CRITICISM of public officials and civil servants appears to have reached epidemic proportions in the media of late, particularly in the tabloids. Conscientious civil servants who strive to serve the State and the people are frequent targets of undeserved criticism.
But there was a time not so long ago in this country when many people relied on certain civil servants to help make ends meet, particularly at a time when many Dubliners had a hard time keeping the wolf of poverty from their doors. There have been, and still exist, many outstanding and unknown civil servants who have used their talents and dedication to carry out great humanitarian and charitable work for the less fortunate and disadvantaged in Irish society.
Two such civil servants deserve particular mention. One was Frank Duff from Blackrock, best known as the founder of the Legion of Mary. What is not so well known is that he resigned his very senior position in the Civil Service in 1932 to devote the rest of his life to the Legion.
In the process, he founded the hostels for the homeless in Morningstar Avenue and North Brunswick Street. Many of the volunteers who presently work in these hostels are civil servants who help to cook and clean for the residents in their own free time and at weekends.
The other not so well known civil servant was John McGuinness from Dalkey, a senior revenue officer at Dublin Castle up to his death in 1947. His story needs to be told because his service to the poor was legendary.
He was born in Dun Laoghaire at the turn of the century into a large middle class family. He entered the Civil Service as an 18 year old clerk with the revenue department at Dublin Castle, just three years before the State became independent. It was not, however, until he became a member of the Society of St Vincent de Paul in 1924 that he became deeply involved in charitable work for Dublin's poor.
This remarkable civil servant thought nothing of cycling around the city, collecting and distributing used clothing and footwear and personally begging material assistance from businesses such as bakeries and tobacconists.
He apportioned most of his salary to finance this charitable work by purchasing essential items such as shoes and clothing for children and destitute families.

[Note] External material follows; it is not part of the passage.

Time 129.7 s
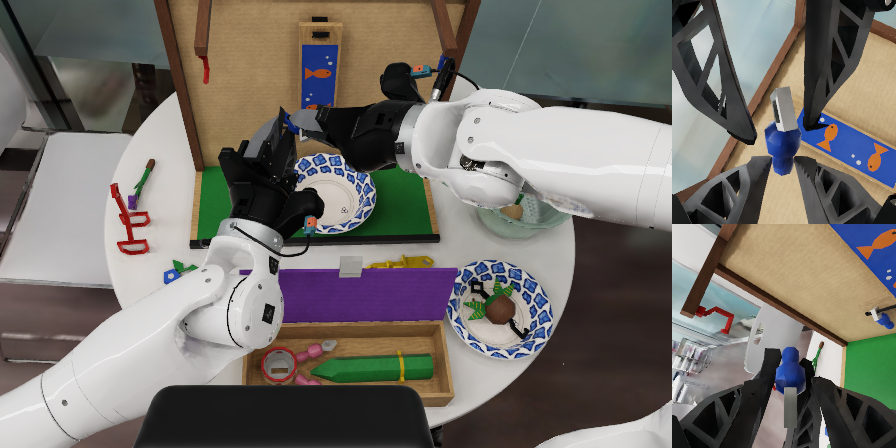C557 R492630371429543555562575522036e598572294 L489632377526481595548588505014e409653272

In addition, he organised office collections and prize draws in support of the St Vincent de Paul Society's relief work for the homeless and unemployed in the Dublin of the 1930s and 1940s.
This was a time when unemployment and poverty were rife in Dublin and elsewhere. Many husbands and fathers from most counties in Ireland were forced to leave their families in search of work. John McGuinness and his St Vincent de Paul Society colleagues provided boat tickets and financial aid to many who otherwise could not raise the means to travel to England in search of work.
The Society's annual reports of the 1930s provide a grim picture of the misery and destitution of many Dubliners. For instance, in 1939 alone, the society's night shelter in Back Lane recorded 26,000 admissions and provided 52,000 meals for the homeless.
When John McGuinness made the conscious decision to reject wealth and materialism, he moved out of the suburban family home and changed his lifestyle. He had no social life to speak of instead preferring to spend most of his evenings and free time working for the Society, as well as a host of other charitable activities visiting hospices and lodging houses and decorating and converting a dilapidated building in High Street into an unemployed working men's club, where he cleaned toilets, painted and scrubbed and swept floors.
He led an austere lifestyle in a sparsely furnished room, with little in the way of comfort or possessions. This enabled him to devote the bulk of his Civil Service salary to providing for the poor. He died at the early age of 46 from a form of malnutrition and was buried in Glasnevin Cemetery on St Valentine's Day in 1947.
As a senior civil servant, he earned a good salary for the times, but £69 was all that remained of John McGuinness's total wealth when he died, and even this was allocated to charitable causes according to a prepared list found in his room. Unlike other well known Dubliners, such as Matt Talbot and Frank Duff, this remarkable civil servant is now largely forgotten, although possibly not by some of those small barefoot tenement children who had good reason to remember his generosity and compassion.
Divine providence evidently wished both of these remarkable men to do for the Irish Civil Service and white collar workers what their fellow Dubliner Matt Talbot had done for labourers and the working class to devote themselves in service to their fellow Irishmen and women and to give an example of holiness in their religious and charitable activities.
To read the media's recent criticism of civil servants, one would think that they were all idle, overpaid and accountable to no one. But they seldom mention the numerous young civil servants who undertake voluntary work abroad for aid agencies such as Goal and Concern. They seldom mention other anonymous individuals who donate their free time to the hostels for the homeless and other forms of pastoral work.
Such people continue with the great charitable work undertaken so many years ago by those civil servants from the south side of Dublin, who have left a humanitarian legacy that can never be obliterated.